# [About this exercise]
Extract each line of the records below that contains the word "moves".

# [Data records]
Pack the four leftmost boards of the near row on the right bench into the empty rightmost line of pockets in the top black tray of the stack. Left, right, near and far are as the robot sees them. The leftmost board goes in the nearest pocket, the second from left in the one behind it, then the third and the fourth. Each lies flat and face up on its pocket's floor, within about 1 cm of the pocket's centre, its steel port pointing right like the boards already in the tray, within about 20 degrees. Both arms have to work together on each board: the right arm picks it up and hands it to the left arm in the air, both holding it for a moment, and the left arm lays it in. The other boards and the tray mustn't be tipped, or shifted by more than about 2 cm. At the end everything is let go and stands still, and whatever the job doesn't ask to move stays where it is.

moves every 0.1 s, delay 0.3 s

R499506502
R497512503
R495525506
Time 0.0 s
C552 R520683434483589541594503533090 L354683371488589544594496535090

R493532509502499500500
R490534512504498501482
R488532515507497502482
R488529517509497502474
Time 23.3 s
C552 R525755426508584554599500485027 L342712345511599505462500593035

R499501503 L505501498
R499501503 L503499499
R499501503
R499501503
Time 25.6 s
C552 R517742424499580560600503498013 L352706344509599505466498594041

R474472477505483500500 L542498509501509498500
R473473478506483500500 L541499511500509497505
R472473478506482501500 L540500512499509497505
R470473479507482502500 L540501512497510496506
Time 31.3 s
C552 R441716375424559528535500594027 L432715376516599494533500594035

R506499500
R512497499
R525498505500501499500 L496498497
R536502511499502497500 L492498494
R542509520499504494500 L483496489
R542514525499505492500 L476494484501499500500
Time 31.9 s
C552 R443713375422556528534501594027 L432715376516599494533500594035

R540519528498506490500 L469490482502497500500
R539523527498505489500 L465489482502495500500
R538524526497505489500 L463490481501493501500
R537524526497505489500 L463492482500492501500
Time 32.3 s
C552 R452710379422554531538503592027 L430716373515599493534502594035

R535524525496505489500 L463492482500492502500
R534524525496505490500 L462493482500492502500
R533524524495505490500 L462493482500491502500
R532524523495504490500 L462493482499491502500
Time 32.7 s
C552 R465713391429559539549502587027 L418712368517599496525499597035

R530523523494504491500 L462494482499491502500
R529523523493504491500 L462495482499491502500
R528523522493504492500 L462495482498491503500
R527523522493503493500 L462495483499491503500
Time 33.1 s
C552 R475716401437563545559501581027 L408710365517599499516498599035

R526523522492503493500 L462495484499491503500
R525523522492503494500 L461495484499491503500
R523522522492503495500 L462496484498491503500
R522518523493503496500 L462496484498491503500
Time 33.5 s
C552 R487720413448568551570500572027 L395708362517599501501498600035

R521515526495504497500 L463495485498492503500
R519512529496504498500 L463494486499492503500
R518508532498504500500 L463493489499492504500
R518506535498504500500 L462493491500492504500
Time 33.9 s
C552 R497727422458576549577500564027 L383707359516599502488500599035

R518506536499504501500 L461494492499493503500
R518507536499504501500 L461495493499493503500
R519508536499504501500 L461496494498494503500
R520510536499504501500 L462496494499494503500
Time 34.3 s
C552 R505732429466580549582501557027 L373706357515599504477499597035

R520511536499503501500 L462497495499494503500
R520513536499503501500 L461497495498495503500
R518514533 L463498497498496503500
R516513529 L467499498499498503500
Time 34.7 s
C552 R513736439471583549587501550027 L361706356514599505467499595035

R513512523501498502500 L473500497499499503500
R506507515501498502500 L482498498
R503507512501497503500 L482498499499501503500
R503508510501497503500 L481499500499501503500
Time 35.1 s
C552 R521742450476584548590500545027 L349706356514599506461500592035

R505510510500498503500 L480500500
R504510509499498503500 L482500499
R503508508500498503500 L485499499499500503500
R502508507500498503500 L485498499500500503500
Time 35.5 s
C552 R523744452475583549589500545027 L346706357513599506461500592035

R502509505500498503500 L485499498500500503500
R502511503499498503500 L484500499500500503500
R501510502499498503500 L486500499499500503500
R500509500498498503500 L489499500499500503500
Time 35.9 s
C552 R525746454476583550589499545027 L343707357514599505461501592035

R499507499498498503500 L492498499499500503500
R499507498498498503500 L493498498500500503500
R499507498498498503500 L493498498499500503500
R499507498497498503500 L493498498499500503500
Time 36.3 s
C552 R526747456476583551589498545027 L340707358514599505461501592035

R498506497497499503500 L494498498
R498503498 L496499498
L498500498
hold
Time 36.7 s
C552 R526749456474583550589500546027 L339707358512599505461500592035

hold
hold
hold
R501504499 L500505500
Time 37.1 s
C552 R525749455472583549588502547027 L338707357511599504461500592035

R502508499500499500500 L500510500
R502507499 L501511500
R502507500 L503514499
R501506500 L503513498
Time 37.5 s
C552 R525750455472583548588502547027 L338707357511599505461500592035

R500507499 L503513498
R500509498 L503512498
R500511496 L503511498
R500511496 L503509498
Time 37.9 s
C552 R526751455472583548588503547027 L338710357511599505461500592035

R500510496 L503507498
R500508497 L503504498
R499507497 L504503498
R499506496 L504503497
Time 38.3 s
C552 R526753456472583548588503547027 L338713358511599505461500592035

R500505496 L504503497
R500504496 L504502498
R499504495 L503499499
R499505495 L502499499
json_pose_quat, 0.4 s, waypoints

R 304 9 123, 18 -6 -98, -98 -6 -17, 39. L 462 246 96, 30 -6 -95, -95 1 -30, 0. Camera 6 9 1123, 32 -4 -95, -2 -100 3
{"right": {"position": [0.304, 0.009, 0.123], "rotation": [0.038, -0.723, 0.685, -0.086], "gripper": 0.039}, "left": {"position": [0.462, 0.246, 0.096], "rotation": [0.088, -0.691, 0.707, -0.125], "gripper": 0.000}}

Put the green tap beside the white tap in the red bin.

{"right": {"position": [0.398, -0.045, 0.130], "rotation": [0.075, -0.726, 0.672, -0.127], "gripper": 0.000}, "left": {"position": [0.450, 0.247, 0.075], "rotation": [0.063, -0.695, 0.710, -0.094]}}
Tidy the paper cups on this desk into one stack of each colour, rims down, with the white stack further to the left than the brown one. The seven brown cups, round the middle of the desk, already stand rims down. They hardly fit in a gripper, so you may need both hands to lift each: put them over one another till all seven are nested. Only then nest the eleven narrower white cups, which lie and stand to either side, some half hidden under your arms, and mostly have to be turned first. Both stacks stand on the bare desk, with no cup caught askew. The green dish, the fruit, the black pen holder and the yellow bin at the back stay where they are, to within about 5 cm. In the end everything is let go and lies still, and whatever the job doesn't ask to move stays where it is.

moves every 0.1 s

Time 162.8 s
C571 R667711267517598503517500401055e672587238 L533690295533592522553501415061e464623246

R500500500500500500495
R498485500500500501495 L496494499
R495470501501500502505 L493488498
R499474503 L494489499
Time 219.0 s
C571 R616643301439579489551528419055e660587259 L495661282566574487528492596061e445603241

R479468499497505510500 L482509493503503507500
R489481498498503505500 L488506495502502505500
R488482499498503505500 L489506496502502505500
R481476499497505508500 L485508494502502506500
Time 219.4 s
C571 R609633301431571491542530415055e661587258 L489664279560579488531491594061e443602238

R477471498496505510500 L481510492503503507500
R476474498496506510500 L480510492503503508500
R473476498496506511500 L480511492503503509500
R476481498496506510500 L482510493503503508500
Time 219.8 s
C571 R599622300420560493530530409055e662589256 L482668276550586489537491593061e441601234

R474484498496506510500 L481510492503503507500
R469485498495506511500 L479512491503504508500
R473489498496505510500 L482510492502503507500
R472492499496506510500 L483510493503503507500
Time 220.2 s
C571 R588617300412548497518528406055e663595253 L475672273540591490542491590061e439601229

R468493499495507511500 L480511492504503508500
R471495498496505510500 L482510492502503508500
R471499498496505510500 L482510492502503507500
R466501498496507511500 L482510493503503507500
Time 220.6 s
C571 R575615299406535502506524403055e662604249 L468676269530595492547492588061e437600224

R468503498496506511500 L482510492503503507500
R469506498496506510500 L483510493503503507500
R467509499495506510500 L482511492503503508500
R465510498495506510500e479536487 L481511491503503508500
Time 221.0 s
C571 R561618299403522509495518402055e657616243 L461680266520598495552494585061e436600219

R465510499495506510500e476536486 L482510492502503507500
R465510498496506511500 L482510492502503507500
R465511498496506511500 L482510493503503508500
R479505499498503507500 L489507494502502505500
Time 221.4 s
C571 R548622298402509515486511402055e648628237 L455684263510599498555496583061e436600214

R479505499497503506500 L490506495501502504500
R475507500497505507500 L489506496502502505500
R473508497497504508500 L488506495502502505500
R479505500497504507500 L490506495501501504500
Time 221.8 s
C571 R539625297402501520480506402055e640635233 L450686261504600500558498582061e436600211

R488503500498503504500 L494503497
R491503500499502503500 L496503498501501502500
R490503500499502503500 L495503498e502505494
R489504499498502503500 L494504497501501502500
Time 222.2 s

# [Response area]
moves every 0.1 s, delay 0.3 s
moves every 0.1 s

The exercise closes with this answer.